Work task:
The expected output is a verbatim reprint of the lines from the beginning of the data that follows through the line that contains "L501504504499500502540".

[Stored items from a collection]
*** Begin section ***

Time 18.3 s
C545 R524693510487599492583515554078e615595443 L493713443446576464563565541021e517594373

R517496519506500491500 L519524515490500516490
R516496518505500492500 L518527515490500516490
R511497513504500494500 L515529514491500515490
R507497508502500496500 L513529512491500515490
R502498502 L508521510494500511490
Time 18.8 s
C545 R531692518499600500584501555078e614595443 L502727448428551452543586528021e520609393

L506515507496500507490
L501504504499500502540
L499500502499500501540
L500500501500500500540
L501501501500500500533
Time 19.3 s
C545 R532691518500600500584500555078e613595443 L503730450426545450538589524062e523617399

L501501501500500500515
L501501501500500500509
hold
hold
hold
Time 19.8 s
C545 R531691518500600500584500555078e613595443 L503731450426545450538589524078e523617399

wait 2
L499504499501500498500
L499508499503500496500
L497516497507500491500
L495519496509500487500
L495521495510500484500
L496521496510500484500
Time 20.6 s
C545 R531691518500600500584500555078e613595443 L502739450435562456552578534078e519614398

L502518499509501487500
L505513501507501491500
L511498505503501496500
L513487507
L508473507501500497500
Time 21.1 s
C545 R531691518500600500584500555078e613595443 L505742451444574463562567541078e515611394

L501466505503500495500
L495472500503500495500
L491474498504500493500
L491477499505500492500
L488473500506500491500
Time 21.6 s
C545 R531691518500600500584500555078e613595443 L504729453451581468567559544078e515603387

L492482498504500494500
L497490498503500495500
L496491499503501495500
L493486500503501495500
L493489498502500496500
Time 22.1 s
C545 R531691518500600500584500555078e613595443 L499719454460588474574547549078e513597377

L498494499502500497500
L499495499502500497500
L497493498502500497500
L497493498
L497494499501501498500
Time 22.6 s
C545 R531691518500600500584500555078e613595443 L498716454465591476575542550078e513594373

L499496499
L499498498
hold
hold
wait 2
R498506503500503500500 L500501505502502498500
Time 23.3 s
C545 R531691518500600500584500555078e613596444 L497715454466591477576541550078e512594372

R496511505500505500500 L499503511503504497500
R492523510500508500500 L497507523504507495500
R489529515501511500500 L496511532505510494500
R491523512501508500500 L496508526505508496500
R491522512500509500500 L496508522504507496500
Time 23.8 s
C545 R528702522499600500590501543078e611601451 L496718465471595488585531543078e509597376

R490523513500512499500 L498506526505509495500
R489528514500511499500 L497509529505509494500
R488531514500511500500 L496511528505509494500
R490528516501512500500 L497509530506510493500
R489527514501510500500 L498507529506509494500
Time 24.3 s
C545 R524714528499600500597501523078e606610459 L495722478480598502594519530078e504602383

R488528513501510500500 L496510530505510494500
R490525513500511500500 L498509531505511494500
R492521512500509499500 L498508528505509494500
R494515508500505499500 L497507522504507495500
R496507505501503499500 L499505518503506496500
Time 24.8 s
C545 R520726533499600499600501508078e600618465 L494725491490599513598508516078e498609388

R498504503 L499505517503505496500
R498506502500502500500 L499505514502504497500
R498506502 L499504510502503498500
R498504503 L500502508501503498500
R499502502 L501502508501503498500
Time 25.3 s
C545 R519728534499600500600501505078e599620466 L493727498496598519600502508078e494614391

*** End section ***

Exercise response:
Time 18.3 s
C545 R524693510487599492583515554078e615595443 L493713443446576464563565541021e517594373

R517496519506500491500 L519524515490500516490
R516496518505500492500 L518527515490500516490
R511497513504500494500 L515529514491500515490
R507497508502500496500 L513529512491500515490
R502498502 L508521510494500511490
Time 18.8 s
C545 R531692518499600500584501555078e614595443 L502727448428551452543586528021e520609393

L506515507496500507490
L501504504499500502540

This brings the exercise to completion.